For Weiss, it’s more access to information about what life’s like for associates in Big Law and a perception that smaller firms can offer better work-life balance than the mounting billable hour requirements of larger firms.

“A shift in career perspectives may have accelerated during the pandemic,” Weiss said. “Even students in their 20s and 30s have come to recognize that the traditional life of an associate is not quite the glory that had been painted for decades.”

Case in point, Specter, who serves as the faculty adviser for the Plaintiffs Law Association at University of California, Berkeley, School of Law, said he sends students clippings of Law.com stories to paint a portrait of Big Law as a precarious and unsatisfying entry point to the profession.

Whereas Big Law adds new associate classes each year to accommodate client demand, leaders at plaintiffs firms are in no rush, often requiring summer program participants to clerk elsewhere in the same summer before they are offered a full-time spot.

One such firm is Texas-based Arnold & Itkin, which has taken on 1Ls each year since launching a summer clerkship program in 2020. But rather than dominating the students’ summers, leaders at the firm said they limit participation to six weeks in one summer , requiring students to clerk elsewhere to ensure plaintiffs law is how they want to spend their careers.

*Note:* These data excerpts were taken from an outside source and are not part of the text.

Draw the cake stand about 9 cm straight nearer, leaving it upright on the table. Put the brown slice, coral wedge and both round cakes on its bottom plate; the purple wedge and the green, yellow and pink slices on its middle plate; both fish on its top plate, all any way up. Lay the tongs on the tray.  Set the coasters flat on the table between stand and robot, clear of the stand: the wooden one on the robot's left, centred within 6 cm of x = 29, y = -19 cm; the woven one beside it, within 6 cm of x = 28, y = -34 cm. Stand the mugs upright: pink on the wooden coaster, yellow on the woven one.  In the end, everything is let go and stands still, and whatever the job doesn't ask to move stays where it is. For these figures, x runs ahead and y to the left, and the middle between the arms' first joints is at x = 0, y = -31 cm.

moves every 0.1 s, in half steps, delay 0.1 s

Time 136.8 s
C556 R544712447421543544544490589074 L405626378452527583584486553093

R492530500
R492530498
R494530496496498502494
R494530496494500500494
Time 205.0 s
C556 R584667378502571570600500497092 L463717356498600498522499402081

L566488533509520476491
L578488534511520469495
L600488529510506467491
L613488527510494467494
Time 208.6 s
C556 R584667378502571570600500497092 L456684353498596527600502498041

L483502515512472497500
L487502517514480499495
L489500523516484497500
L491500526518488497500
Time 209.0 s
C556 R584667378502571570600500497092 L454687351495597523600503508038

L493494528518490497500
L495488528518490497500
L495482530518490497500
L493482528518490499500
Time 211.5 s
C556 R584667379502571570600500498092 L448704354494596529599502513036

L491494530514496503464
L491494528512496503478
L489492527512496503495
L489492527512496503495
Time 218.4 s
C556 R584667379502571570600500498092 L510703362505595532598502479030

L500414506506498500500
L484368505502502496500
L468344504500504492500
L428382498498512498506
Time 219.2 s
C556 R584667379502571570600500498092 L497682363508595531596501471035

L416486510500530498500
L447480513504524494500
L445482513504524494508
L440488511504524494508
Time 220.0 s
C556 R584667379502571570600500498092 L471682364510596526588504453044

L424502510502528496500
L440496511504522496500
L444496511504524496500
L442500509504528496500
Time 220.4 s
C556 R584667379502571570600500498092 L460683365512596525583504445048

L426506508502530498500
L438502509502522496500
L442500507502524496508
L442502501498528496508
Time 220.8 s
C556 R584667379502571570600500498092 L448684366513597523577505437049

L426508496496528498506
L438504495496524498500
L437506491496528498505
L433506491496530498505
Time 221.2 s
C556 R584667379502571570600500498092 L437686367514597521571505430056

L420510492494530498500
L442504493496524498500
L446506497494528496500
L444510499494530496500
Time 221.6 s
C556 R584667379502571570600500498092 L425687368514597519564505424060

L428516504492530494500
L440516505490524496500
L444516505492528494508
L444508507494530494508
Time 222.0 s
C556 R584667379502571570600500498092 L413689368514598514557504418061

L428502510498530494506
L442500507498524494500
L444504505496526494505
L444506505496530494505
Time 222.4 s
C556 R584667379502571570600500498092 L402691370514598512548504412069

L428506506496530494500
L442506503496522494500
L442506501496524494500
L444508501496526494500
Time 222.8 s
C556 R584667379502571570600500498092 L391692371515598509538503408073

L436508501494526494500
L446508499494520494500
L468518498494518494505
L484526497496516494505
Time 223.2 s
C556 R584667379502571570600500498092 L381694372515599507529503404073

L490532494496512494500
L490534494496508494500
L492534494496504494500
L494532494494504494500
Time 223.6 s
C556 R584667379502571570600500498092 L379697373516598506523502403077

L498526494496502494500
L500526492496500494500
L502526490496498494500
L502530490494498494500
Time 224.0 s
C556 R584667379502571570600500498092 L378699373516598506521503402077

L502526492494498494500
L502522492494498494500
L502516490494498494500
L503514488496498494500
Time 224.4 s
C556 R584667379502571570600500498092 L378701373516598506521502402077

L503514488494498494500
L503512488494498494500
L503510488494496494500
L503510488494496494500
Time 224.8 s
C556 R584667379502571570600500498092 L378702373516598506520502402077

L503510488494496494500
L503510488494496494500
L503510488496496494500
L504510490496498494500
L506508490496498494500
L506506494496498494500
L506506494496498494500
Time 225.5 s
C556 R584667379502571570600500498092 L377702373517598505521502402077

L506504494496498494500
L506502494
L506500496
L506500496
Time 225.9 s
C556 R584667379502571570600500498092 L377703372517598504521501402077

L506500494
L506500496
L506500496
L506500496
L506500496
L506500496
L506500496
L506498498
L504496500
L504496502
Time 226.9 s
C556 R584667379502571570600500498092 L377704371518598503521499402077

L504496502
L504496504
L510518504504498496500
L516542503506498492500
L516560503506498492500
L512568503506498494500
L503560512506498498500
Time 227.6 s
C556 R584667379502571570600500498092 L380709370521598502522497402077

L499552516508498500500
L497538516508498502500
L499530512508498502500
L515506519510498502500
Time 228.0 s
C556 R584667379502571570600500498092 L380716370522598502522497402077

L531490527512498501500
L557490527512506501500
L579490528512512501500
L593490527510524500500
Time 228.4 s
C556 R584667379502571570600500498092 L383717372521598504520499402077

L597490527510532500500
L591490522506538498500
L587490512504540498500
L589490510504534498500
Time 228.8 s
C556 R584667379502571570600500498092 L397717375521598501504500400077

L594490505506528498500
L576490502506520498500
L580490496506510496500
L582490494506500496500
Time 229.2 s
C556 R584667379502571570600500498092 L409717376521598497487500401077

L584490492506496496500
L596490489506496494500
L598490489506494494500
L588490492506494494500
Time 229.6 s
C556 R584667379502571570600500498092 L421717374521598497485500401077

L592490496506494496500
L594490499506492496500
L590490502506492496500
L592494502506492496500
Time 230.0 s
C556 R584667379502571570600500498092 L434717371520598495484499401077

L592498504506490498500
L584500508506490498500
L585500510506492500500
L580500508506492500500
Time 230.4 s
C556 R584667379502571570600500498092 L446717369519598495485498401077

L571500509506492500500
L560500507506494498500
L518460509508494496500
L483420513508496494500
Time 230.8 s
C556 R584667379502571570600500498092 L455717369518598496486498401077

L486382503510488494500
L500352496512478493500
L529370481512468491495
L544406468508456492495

“We feel we can quickly identify lawyers who are going to be good fit for our firm,” Kurt Arnold, the firm’s founding partner, said in an interview.

“We don’t have a limited number of spots. We’re just looking for the best talent,” Arnold said. ”We’re trying to invest in them so they’re off handling their own cases, handling their own dockets, whereas a big firm model relies on natural attrition.”

Not every plaintiffs firm can target law schools for recruitment as can 50-lawyer Kline & Specter and 32-lawyer Arnold & Itkin, whose range of services and size exceed most plaintiffs firms and therefore demand a more aggressive hiring cycle.

And the compensation differences between boutiques and Big Law continue to play a prohibitive role, despite efforts to make base compensation for first-years more comparable.

“Historically, plaintiffs firms pay lower base salaries,” Arnold said, pointing to their smaller practices. ”But they have potential to make it up with bonuses. We’re going to pay the highest in our regional markets. If you do great work, you can do much better.”

Thirty years ago, Arnold said it wasn’t uncommon for big firms to carry flat-rate dockets in which young lawyers would try cases at a fraction of what would be billed for a big-ticket case.

Because of rate and profitability pressures that have mounted in the years since, Arnold said it’s more common for modern-day Big Law associates to find themselves performing menial document review while their counterparts at plaintiffs firms are serving as first chair in a litigation.

“The average seventh-year associate at Big Law is maybe taking 10 depositions, whereas our seventh-year person has done hundreds of depositions,” Arnold said.